Alex from Pennsylvania: Why do women lose interest after a few weeks of chatting online? β
- Alex is 58, still a few years from retirement, discovered the Philippines through Pea's videos during the pandemic, and has been trying online dating for over a year
- He follows Pea's advice: doesn't send money, keeps conversations light, is honest about his long-range plans to retire in the Philippines β but women consistently drift away after a few weeks
- He suspects he might just be boring, but Pea diagnoses a completely different problem
- Pea's real estate analogy: it's like calling a real estate agent to set up showings but telling them you won't be buying for a few years β they stop returning your calls
- "Filipinos think in dog years" β most Filipinas can't conceive of plans more than 12 months away, so saying you might retire there in a few years sounds like "blah blah blah"
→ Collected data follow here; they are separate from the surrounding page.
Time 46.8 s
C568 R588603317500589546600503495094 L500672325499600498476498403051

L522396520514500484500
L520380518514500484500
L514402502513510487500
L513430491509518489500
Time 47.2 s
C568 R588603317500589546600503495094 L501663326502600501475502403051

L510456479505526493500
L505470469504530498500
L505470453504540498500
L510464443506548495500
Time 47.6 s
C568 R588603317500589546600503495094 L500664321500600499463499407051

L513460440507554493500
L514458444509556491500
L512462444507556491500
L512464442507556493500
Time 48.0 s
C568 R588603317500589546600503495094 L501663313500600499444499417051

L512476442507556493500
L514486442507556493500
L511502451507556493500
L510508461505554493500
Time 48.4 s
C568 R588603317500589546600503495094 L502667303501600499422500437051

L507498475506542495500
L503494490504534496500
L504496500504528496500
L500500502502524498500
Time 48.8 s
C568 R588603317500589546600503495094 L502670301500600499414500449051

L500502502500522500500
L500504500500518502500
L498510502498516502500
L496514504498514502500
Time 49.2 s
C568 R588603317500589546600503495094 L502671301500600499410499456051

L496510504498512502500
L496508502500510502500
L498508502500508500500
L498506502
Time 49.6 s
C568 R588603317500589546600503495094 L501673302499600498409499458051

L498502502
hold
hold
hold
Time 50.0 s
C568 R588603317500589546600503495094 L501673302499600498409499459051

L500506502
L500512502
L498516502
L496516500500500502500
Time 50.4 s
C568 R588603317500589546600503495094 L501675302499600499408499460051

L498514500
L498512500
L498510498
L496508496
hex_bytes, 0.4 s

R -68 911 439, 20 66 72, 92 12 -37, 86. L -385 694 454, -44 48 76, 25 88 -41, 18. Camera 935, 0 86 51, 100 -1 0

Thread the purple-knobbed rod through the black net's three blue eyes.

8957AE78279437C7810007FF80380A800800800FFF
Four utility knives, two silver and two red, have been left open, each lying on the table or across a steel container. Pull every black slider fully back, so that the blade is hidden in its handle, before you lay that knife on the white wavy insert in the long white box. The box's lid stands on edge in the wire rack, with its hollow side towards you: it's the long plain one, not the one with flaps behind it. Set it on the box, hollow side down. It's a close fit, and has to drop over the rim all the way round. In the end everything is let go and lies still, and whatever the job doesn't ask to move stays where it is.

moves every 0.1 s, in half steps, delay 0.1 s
- They've heard it all before from guys who make promises but never show up, and they don't want to waste "precious years of their youth" waiting
- Many Filipinas also know that a lot of guys chatting online are actually married with no intention of visiting β they're just lonely, bored, and fantasizing
- Pea references a previous interview where she asked Filipinas what they look for in a man's profile β one of the first things was that the guy had plans to visit soon
- This is actually the opposite of what a scammer wants: scammers prefer guys who won't come anytime soon so they can string along multiple men simultaneously
- Telling a Filipina you're not coming for at least a year removes her incentive to invest time or take you seriously as an exclusive love interest
- Pea's advice: stay offline until you actually visit, or at least until your arrival is only a couple months away β "We don't like window shoppers any more than you do, so don't be one"
R (location: Philippines): His girlfriend carries a horrible secret from childhood sexual abuse by a family member β
- R has been dating his Filipina girlfriend for the eight months he's lived in the Philippines, and she's been dropping hints the whole time β "You wouldn't love me if you knew everything about me"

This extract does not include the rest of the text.